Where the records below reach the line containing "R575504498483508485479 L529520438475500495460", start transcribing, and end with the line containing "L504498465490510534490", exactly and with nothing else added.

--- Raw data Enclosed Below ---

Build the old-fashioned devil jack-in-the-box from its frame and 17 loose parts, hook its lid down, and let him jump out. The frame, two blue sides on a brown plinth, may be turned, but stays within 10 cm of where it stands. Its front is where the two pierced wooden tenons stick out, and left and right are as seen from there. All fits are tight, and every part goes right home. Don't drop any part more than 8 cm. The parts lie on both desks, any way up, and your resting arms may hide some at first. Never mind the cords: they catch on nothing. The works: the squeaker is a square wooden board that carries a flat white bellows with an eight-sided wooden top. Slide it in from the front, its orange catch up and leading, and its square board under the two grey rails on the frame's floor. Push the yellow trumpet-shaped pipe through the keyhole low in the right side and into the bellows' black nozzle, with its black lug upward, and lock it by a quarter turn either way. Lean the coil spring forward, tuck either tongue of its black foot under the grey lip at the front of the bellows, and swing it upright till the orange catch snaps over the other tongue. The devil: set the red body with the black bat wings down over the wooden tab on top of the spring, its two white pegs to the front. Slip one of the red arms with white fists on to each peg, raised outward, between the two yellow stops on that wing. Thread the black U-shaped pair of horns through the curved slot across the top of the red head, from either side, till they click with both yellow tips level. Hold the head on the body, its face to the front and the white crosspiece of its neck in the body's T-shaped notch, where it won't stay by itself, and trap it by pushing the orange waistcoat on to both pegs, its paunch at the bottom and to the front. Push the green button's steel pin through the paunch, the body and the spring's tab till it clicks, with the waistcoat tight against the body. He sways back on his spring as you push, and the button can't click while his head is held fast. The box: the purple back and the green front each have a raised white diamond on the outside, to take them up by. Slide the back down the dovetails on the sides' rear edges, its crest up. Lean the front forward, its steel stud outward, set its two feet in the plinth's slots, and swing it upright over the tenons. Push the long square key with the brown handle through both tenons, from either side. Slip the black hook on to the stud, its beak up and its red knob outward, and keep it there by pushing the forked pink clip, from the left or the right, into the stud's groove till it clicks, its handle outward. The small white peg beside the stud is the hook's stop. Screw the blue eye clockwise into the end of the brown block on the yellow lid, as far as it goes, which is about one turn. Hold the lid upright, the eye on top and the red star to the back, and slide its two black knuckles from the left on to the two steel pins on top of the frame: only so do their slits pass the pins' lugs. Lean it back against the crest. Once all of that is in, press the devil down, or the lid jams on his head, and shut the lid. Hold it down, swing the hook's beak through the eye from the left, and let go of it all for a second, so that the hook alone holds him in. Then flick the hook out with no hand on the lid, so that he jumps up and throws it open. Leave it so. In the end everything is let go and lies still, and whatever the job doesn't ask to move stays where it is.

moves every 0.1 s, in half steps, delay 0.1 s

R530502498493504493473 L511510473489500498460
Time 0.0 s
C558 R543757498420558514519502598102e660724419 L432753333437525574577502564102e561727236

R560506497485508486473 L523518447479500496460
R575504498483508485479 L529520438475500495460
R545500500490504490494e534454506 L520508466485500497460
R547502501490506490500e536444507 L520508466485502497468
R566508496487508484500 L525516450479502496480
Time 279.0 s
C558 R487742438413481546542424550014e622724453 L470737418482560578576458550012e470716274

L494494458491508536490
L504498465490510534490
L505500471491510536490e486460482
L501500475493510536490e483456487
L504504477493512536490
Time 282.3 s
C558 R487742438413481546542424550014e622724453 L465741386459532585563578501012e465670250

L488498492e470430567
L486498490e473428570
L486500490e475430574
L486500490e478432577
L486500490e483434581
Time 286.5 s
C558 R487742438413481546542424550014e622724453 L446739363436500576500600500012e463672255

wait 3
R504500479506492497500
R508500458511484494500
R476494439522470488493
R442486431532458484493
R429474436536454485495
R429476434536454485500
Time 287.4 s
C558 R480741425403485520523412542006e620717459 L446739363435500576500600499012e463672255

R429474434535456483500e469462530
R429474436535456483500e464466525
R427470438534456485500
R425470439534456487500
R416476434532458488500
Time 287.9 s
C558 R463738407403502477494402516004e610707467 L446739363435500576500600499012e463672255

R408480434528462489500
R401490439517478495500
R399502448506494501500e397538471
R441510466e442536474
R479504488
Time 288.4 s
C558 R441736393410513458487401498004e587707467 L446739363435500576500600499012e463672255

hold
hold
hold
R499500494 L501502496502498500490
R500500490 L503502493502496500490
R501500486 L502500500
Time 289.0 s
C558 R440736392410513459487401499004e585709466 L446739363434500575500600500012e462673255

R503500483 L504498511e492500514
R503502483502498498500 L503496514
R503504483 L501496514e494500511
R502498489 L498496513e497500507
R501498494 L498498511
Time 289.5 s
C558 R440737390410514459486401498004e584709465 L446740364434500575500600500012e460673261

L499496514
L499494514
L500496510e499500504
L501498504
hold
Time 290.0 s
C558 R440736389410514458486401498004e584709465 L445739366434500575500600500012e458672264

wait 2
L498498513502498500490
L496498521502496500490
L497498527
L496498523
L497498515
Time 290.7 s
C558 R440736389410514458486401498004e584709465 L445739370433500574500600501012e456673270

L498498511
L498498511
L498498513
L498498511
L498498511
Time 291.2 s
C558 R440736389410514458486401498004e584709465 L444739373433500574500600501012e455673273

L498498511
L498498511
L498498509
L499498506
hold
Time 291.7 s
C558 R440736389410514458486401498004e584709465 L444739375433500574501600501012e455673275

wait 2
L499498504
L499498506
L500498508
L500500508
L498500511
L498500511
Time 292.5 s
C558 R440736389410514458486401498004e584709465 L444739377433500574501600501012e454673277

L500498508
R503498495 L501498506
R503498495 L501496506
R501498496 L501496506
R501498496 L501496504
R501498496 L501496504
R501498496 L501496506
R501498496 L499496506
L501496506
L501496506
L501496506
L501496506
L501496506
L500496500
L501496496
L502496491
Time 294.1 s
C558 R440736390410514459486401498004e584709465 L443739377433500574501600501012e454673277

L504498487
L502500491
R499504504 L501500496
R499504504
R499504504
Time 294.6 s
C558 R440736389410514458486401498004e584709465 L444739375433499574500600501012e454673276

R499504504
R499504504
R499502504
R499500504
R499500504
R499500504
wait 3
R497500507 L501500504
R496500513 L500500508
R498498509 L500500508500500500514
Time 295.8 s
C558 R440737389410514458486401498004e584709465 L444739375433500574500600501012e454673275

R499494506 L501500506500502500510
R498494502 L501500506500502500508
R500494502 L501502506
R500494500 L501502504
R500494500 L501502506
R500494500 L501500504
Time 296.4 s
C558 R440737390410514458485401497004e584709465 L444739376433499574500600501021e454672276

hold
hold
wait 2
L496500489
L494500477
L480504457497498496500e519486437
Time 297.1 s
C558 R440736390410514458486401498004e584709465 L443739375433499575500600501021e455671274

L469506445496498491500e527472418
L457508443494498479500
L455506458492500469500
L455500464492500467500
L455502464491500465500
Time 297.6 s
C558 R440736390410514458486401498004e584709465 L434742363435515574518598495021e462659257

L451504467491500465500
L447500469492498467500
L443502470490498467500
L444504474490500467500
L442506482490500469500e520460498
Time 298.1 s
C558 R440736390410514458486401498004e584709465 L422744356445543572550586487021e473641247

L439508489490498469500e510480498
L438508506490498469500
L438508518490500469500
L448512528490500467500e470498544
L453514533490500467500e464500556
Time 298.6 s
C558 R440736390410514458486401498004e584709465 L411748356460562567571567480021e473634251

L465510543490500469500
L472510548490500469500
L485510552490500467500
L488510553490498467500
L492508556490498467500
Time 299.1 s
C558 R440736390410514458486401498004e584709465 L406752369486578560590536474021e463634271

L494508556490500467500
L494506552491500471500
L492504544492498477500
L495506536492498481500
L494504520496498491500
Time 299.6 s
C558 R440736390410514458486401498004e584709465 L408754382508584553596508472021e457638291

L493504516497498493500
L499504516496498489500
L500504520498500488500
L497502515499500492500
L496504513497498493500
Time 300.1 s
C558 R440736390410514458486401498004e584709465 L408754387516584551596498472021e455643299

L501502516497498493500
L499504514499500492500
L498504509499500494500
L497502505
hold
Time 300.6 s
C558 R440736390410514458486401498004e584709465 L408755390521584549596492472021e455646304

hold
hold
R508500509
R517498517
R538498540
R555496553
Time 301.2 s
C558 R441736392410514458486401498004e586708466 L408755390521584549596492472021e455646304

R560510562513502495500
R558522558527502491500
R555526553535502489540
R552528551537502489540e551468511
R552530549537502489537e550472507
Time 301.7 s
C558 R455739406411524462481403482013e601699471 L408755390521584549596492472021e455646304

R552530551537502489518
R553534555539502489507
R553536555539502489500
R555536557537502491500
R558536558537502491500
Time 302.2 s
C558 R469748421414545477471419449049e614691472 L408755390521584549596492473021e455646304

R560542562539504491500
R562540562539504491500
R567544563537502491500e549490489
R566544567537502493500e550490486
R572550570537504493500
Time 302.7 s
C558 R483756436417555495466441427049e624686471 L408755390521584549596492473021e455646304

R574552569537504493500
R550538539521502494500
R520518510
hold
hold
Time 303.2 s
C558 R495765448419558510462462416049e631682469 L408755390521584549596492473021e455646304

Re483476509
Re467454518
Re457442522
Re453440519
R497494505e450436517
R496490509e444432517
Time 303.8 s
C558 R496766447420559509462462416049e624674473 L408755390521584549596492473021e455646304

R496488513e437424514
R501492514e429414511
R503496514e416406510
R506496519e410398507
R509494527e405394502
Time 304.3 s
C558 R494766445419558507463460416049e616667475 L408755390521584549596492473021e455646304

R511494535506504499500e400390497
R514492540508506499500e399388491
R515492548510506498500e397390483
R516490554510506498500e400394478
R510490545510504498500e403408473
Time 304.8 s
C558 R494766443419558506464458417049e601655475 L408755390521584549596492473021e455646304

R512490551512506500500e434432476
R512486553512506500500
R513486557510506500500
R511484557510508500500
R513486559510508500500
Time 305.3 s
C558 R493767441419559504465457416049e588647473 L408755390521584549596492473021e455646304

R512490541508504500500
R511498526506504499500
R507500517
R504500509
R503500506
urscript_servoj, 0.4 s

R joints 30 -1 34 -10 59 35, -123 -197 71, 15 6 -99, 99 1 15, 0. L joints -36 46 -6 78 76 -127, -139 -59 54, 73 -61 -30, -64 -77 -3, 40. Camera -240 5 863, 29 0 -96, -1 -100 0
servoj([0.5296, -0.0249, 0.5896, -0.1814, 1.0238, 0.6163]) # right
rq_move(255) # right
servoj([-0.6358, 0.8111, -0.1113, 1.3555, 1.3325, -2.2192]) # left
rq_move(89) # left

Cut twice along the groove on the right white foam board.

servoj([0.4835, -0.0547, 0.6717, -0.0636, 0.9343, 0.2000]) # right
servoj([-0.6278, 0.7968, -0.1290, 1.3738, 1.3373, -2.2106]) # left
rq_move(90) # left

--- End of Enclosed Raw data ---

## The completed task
R575504498483508485479 L529520438475500495460
R545500500490504490494e534454506 L520508466485500497460
R547502501490506490500e536444507 L520508466485502497468
R566508496487508484500 L525516450479502496480
Time 279.0 s
C558 R487742438413481546542424550014e622724453 L470737418482560578576458550012e470716274

L494494458491508536490
L504498465490510534490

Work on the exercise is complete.